Vaccines: Agnès Buzyn Regrets the “Mistrust Rooted in the Population”

General News
Agnès Buzyn in Paris on 5 July 2017, at a press conference on vaccination and vaccines in France

In the debate on compulsory vaccination, the health minister called for “trust” in vaccines.

The Minister of Health Agnès Buzyn on Saturday called to have “confidence in vaccines”, lambasting hostile parents to this type of medication for their children in full controversy over the vaccination.

“The vaccines, it works, it works, it saved hundreds of millions of lives”, insisted the minister for economic meetings of Aix-en-Provence, regretting the “distrust in the vaccine” is in France “at this point anchored in the population”.

“There are people who do not vaccinate their children. In fact they rely on the protection of others, the fact that there is more of an epidemic, to protect their children”, criticized the minister, adding that our society was “the extremely short memory.”

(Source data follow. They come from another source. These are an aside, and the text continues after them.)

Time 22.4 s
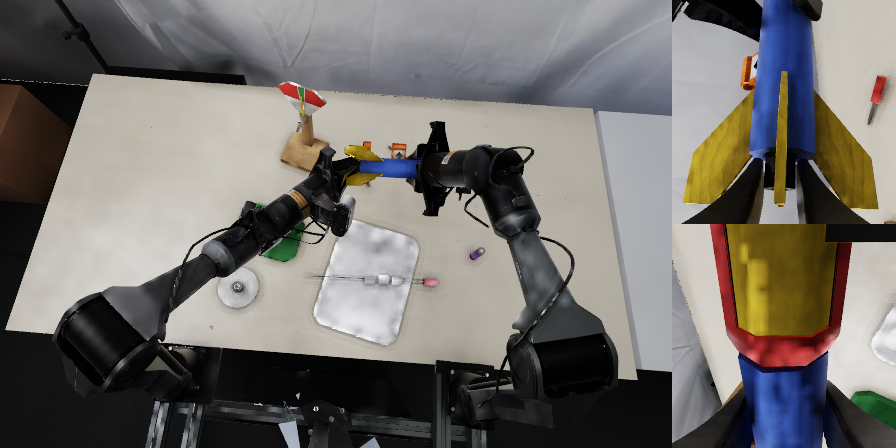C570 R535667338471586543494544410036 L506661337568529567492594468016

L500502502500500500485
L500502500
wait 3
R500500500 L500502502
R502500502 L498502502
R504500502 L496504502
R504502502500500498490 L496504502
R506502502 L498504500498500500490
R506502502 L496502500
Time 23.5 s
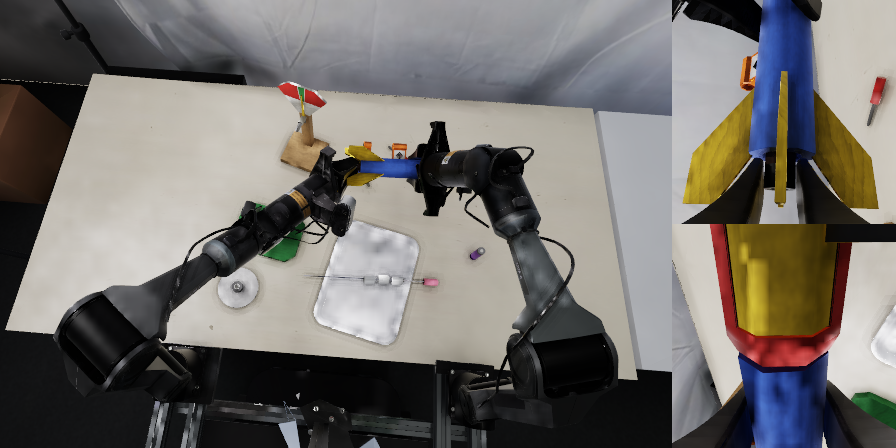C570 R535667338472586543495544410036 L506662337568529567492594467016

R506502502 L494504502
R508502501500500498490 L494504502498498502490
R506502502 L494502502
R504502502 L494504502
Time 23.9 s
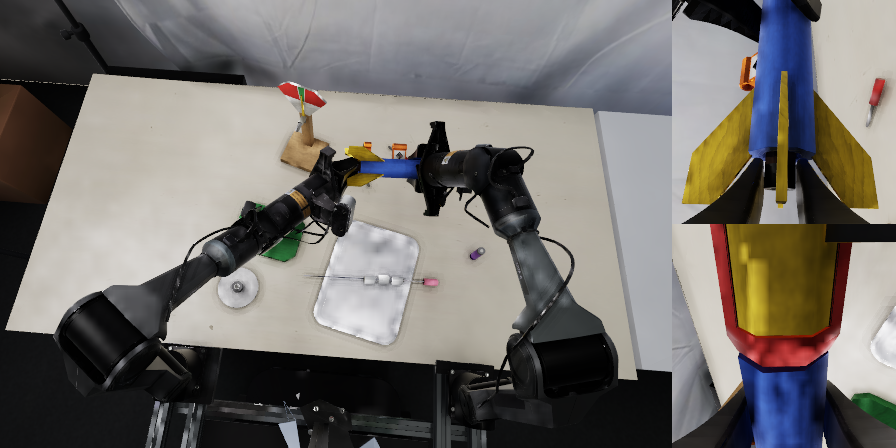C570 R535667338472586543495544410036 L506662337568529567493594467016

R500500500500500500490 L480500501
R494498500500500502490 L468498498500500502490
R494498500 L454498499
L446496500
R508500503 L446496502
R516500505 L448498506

“The problem is that by not vaccinating children, were measles epidemics was meningitis, we have kids that die every year from preventable diseases. It is unbearable”, she added.

“The state is not afraid”

The Minister of Health has revived in recent weeks the debate on vaccination announcing will make eleven mandatory vaccines for children, as part of a bill that will be considered at the end of the year.

Today only three childhood vaccines are mandatory, the DTP: diphtheria (since 1938), tetanus (since 1940) and poliomyelitis (since 1964). The other eight, including whooping cough, hepatitis B or measles, are only recommended. 

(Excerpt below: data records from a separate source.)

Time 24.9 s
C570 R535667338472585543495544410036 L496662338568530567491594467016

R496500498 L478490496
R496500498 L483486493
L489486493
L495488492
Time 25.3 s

“I take my responsibilities”, explained Agnès Buzyn Saturday. “The state has no fear: you have to vaccinate children” and have “confidence in vaccines”, she stressed, adding that “the potential side effects” were “very rare”.

The minister said these days consider in its bill, an exemption clause for parents vehemently opposed to vaccination, while saying to “think” of “sanctions”, although this is not as it “the best way forward.” 

The controversy over the vaccination does not only affect France. In Italy, the government adopted on the 19th May a decree, which must be confirmed by Parliament within three months, making 12 mandatory vaccinations to enroll children in school.